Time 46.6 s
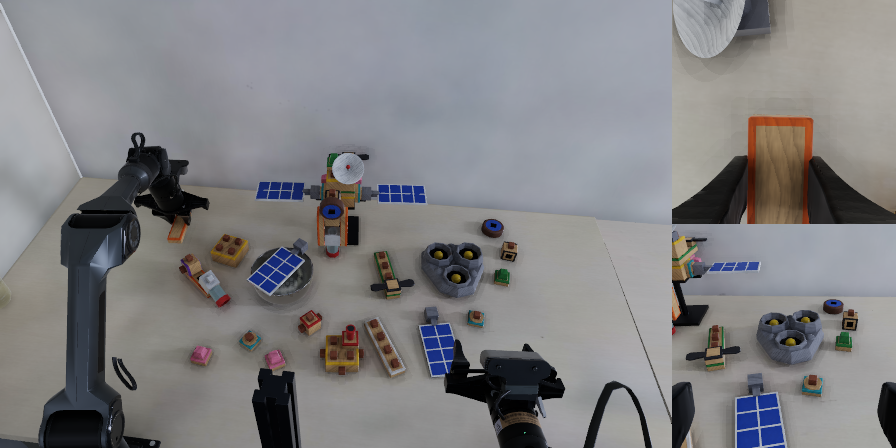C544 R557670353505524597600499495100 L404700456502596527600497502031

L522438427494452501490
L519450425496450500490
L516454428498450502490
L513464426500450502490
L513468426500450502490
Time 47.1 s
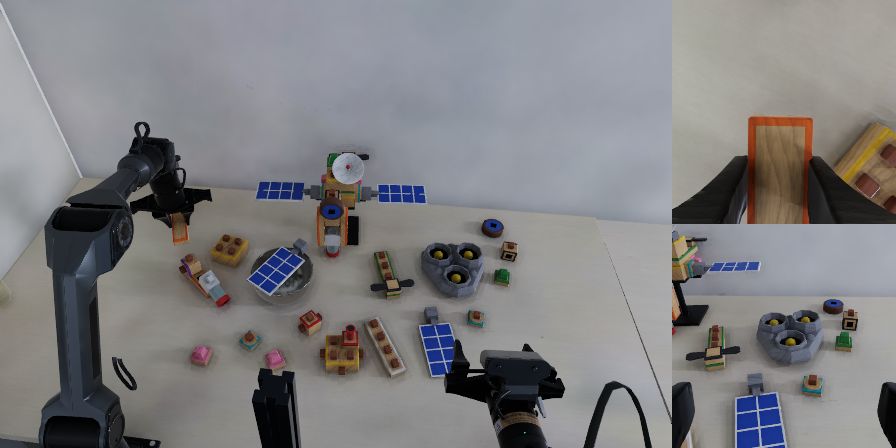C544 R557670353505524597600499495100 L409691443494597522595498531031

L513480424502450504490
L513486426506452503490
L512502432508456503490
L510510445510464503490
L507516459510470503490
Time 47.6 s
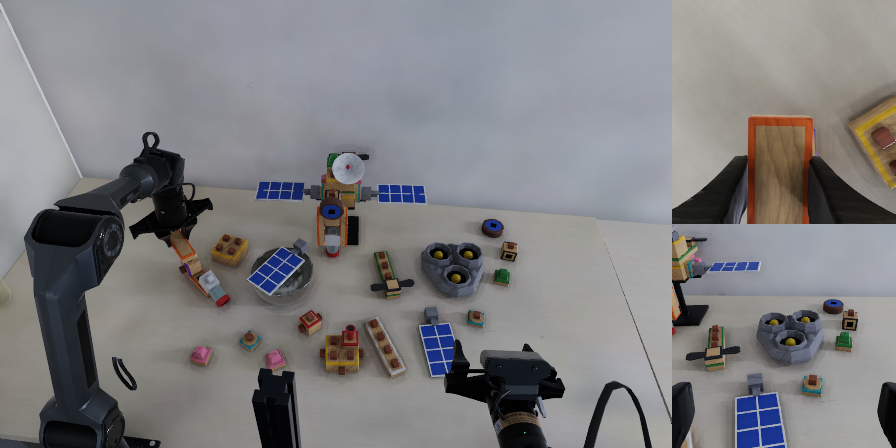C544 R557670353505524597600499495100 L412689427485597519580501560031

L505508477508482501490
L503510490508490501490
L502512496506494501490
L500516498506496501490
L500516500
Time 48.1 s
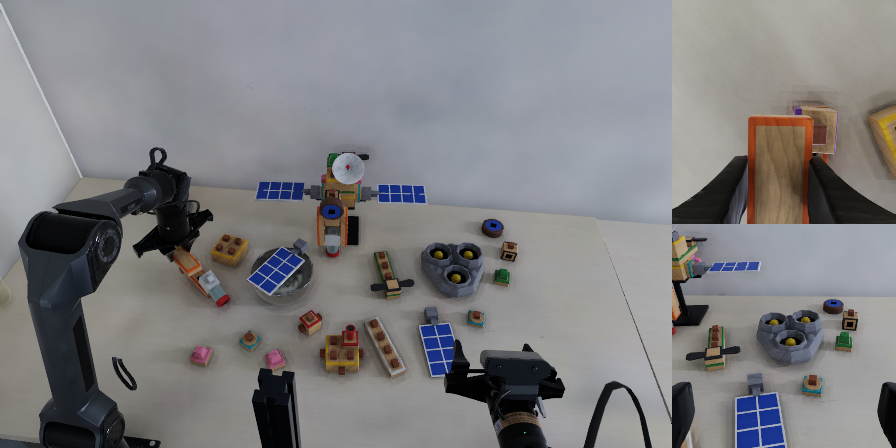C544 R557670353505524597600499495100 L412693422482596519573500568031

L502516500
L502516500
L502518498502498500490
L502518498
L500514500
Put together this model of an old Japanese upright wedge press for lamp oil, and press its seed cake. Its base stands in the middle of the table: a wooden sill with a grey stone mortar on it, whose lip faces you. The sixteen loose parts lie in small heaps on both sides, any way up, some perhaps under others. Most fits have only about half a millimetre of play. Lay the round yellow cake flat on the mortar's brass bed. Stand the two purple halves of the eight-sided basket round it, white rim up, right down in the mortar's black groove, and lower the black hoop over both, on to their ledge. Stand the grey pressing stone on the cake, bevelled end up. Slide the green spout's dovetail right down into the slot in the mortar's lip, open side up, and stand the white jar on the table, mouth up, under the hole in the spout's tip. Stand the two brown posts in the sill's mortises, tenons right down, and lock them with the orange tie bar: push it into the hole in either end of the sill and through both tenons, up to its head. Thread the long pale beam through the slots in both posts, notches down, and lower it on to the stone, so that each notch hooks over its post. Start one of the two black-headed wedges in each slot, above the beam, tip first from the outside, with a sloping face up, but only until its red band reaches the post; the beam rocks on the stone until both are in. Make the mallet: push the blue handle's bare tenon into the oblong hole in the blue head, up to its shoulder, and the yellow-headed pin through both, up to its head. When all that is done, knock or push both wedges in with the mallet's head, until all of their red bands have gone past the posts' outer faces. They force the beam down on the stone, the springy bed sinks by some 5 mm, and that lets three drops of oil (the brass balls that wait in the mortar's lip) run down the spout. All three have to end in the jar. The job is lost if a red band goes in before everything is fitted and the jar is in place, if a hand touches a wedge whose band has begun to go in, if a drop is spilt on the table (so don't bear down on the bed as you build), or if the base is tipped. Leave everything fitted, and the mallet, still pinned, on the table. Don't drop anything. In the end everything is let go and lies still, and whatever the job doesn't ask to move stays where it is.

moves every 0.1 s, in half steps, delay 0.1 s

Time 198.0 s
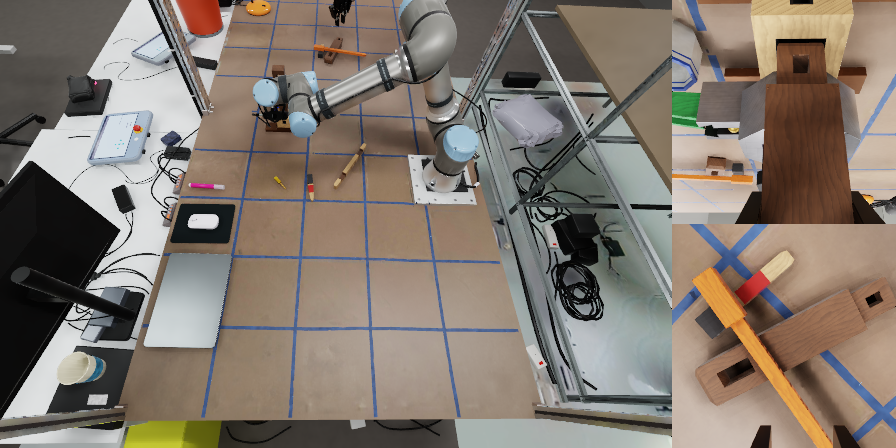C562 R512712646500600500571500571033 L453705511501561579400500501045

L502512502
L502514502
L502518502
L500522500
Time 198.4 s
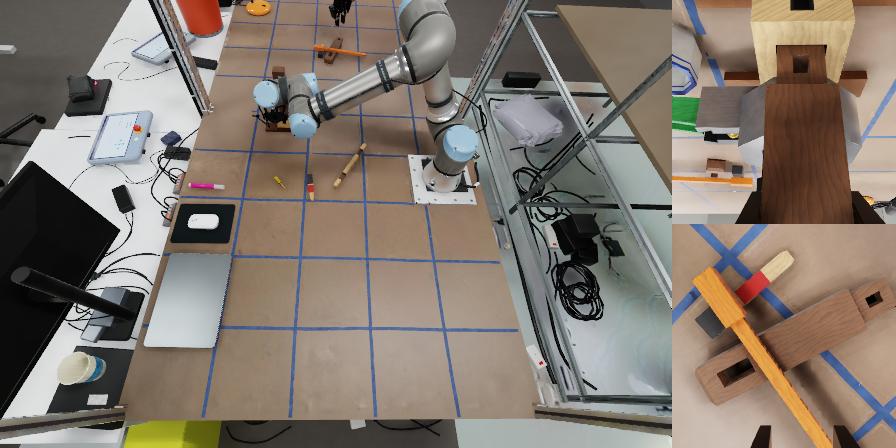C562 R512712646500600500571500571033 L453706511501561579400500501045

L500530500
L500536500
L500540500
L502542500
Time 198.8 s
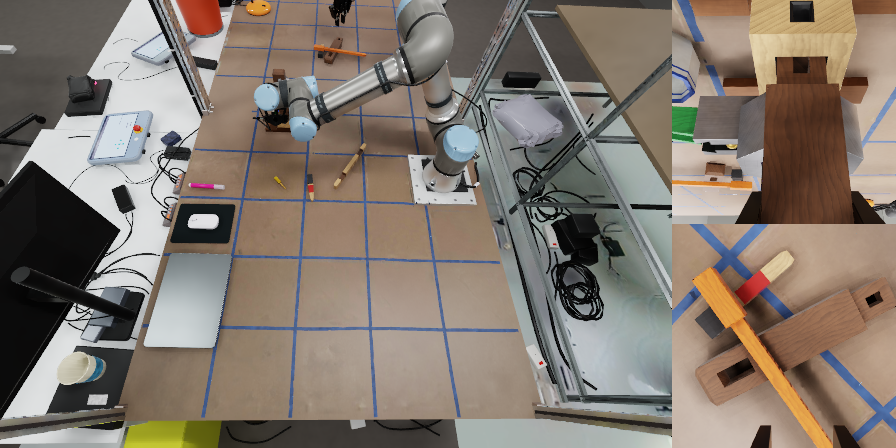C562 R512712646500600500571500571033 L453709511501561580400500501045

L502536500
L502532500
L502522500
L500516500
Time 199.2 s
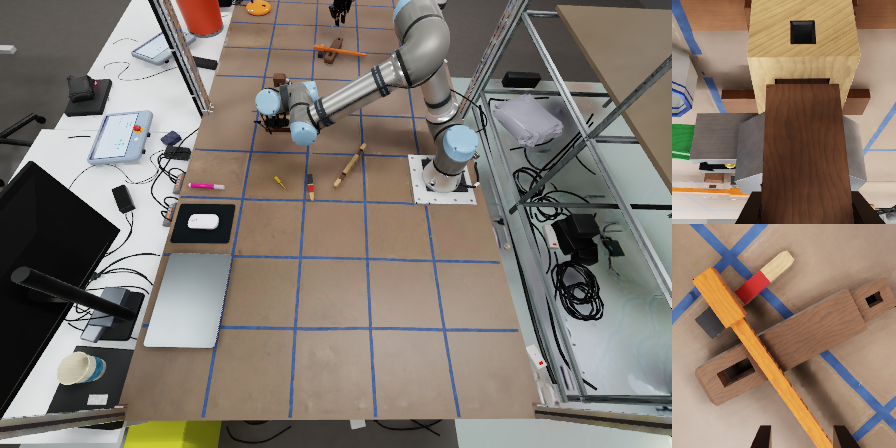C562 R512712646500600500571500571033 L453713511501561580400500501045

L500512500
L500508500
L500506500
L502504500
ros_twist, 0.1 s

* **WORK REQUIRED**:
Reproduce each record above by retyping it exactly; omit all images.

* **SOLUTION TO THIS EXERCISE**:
Time 46.6 s
C544 R557670353505524597600499495100 L404700456502596527600497502031

L522438427494452501490
L519450425496450500490
L516454428498450502490
L513464426500450502490
L513468426500450502490
Time 47.1 s
C544 R557670353505524597600499495100 L409691443494597522595498531031

L513480424502450504490
L513486426506452503490
L512502432508456503490
L510510445510464503490
L507516459510470503490
Time 47.6 s
C544 R557670353505524597600499495100 L412689427485597519580501560031

L505508477508482501490
L503510490508490501490
L502512496506494501490
L500516498506496501490
L500516500
Time 48.1 s
C544 R557670353505524597600499495100 L412693422482596519573500568031

L502516500
L502516500
L502518498502498500490
L502518498
L500514500
Put together this model of an old Japanese upright wedge press for lamp oil, and press its seed cake. Its base stands in the middle of the table: a wooden sill with a grey stone mortar on it, whose lip faces you. The sixteen loose parts lie in small heaps on both sides, any way up, some perhaps under others. Most fits have only about half a millimetre of play. Lay the round yellow cake flat on the mortar's brass bed. Stand the two purple halves of the eight-sided basket round it, white rim up, right down in the mortar's black groove, and lower the black hoop over both, on to their ledge. Stand the grey pressing stone on the cake, bevelled end up. Slide the green spout's dovetail right down into the slot in the mortar's lip, open side up, and stand the white jar on the table, mouth up, under the hole in the spout's tip. Stand the two brown posts in the sill's mortises, tenons right down, and lock them with the orange tie bar: push it into the hole in either end of the sill and through both tenons, up to its head. Thread the long pale beam through the slots in both posts, notches down, and lower it on to the stone, so that each notch hooks over its post. Start one of the two black-headed wedges in each slot, above the beam, tip first from the outside, with a sloping face up, but only until its red band reaches the post; the beam rocks on the stone until both are in. Make the mallet: push the blue handle's bare tenon into the oblong hole in the blue head, up to its shoulder, and the yellow-headed pin through both, up to its head. When all that is done, knock or push both wedges in with the mallet's head, until all of their red bands have gone past the posts' outer faces. They force the beam down on the stone, the springy bed sinks by some 5 mm, and that lets three drops of oil (the brass balls that wait in the mortar's lip) run down the spout. All three have to end in the jar. The job is lost if a red band goes in before everything is fitted and the jar is in place, if a hand touches a wedge whose band has begun to go in, if a drop is spilt on the table (so don't bear down on the bed as you build), or if the base is tipped. Leave everything fitted, and the mallet, still pinned, on the table. Don't drop anything. In the end everything is let go and lies still, and whatever the job doesn't ask to move stays where it is.

moves every 0.1 s, in half steps, delay 0.1 s

Time 198.0 s
C562 R512712646500600500571500571033 L453705511501561579400500501045

L502512502
L502514502
L502518502
L500522500
Time 198.4 s
C562 R512712646500600500571500571033 L453706511501561579400500501045

L500530500
L500536500
L500540500
L502542500
Time 198.8 s
C562 R512712646500600500571500571033 L453709511501561580400500501045

L502536500
L502532500
L502522500
L500516500
Time 199.2 s
C562 R512712646500600500571500571033 L453713511501561580400500501045

L500512500
L500508500
L500506500
L502504500
ros_twist, 0.1 s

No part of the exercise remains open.